张彪的手机在局里的证物室,估计从通话详情里可以获取到有用的信息。
神婆的店面和张彪的屠宰场完全是两个方向,也可能她还有其他的住所。如果能查到公用电话亭一年内拨出的电话也许能推算出神婆活动的范围。
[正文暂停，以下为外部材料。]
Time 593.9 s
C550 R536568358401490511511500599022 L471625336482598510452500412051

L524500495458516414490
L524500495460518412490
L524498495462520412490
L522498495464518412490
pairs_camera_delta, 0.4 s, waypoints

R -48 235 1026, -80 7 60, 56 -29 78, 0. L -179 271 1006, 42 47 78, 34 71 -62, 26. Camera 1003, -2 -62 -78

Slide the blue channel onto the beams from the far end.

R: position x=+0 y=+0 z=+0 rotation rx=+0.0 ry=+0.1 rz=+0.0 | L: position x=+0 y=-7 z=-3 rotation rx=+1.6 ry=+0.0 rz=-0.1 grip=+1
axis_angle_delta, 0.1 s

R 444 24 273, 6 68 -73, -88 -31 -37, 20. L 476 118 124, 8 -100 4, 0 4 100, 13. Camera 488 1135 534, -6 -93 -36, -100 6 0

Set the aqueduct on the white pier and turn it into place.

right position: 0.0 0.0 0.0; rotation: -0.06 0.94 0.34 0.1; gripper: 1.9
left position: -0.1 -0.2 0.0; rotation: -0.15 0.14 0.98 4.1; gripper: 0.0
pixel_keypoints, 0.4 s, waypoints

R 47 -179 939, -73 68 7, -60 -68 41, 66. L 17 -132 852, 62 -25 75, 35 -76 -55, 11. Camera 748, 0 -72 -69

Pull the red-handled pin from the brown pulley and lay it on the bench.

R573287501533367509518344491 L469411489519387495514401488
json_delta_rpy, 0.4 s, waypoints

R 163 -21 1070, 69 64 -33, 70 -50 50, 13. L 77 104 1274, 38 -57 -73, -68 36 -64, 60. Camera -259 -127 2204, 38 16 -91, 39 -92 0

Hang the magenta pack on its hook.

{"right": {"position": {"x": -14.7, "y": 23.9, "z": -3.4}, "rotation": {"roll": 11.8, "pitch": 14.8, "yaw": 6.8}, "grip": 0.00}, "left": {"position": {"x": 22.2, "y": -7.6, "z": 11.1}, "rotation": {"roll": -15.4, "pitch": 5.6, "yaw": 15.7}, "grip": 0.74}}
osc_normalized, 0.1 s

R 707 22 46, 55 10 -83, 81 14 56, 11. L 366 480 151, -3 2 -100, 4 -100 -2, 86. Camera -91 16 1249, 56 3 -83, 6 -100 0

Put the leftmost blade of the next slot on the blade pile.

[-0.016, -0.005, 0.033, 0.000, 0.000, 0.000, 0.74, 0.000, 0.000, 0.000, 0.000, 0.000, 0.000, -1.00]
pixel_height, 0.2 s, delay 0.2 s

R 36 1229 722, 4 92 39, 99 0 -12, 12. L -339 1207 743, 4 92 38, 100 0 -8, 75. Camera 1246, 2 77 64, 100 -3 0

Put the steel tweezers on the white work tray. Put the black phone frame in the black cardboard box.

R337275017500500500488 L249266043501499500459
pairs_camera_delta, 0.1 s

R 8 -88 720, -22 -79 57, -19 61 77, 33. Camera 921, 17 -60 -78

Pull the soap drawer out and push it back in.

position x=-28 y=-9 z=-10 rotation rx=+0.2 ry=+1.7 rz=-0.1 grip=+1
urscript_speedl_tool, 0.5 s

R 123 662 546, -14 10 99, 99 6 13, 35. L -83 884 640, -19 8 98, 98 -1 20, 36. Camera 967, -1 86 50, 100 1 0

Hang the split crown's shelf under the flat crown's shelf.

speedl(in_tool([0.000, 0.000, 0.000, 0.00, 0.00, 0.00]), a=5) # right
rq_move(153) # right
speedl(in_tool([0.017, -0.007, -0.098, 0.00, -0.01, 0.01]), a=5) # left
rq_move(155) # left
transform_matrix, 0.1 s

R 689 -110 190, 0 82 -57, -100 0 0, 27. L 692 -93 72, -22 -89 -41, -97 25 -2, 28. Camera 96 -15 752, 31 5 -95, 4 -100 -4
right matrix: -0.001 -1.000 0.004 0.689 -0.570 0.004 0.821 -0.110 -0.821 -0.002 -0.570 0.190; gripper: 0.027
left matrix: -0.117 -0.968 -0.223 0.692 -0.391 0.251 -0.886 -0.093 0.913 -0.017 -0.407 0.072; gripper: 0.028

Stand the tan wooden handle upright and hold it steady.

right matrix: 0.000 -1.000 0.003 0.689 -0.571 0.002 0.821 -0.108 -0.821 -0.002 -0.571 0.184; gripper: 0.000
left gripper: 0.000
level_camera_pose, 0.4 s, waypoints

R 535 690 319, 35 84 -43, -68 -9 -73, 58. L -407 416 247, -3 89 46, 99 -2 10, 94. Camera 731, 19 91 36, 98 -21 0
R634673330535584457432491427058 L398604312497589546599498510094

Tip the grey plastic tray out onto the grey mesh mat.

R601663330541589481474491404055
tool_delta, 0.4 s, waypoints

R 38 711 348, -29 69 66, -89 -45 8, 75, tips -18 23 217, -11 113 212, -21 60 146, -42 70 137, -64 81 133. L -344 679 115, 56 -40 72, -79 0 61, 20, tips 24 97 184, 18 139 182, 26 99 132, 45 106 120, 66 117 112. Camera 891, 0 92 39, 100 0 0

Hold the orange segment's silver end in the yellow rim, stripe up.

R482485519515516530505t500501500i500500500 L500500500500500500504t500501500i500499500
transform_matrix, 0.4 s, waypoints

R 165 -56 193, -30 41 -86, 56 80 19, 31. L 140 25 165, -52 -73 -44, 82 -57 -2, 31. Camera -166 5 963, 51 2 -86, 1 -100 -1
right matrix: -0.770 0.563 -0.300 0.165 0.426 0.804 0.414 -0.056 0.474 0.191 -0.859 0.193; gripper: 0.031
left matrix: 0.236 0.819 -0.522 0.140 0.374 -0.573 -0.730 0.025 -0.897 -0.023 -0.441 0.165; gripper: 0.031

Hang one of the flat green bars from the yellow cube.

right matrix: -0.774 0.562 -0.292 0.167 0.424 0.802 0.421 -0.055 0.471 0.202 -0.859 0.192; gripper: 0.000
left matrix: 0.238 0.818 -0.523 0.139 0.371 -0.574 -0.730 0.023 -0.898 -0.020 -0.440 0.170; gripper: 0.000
高速路口、火车站、机场都已收到通知严格检查过往人群,按照周边邻居提供的长相做出的面部画像比对,无论现在是已逃状态还是马上要潜逃,都会被抓到。
于城把江桓说的话转述给陈相正,让他和杨路尽快把地址信息做好。挂断电话,于城把玩着手上的古铜币,还是有些难以置信:“以神婆这么谨慎的性格,即使匆忙也不会毫无准备,她杀人不会真的就为这店里的营生吧?”
江桓摊手,表示自己也不懂。神婆自己都说这群人傻钱多的人根本分辨不出真假人骨,既然如此完全可以用动物骨做成人骨形状,又何必费尽心思杀人呢?
神婆的店铺右侧是间超市,门口摆了两桌麻将,围起来看的人很多,左侧是一条通往后面那排房子的路,再旁边是间营业厅,这里算是人流量最大的区域了。
于城凑过去问神婆的事,上了年纪的人都比较相信这些,也问不出一丝异常。
这时,站在麻将围观群众外围的年轻女人嗤一声,用轻蔑的眼看了下神婆家关闭的门,拎着包扭头要走。
于城赶上前拦住对方,亮出警察身份。年轻女人谨慎地扫视四周,才拉着他走到转角的胡同,神神秘秘地说道:“千万别听那些人胡说八道,起死回生都是骗人的,老太婆……神婆只是信息多。”
“什么意思?”
“来神婆这里祈福看病的人都是需要个人信息预约的,她会派人对预约人的情况进行调查,如果调查不清楚,预约根本通不过,而那种调查得一清二楚需求又特别迫切的人,她才会约见,再在他们面前当先知!神什么神啊,就是一群疯子!”
年轻女人的手用力地攥着包,指节发白,甚至微微颤抖。
“上个月夜跑,我路过前面的那道桥,居然……居然看到他们给桥下的流浪汉注射什么东西,还把人带走了。我太害怕,只敢跟一段路。白天我特意问过桥洞下其他的人,真的有人失踪了!”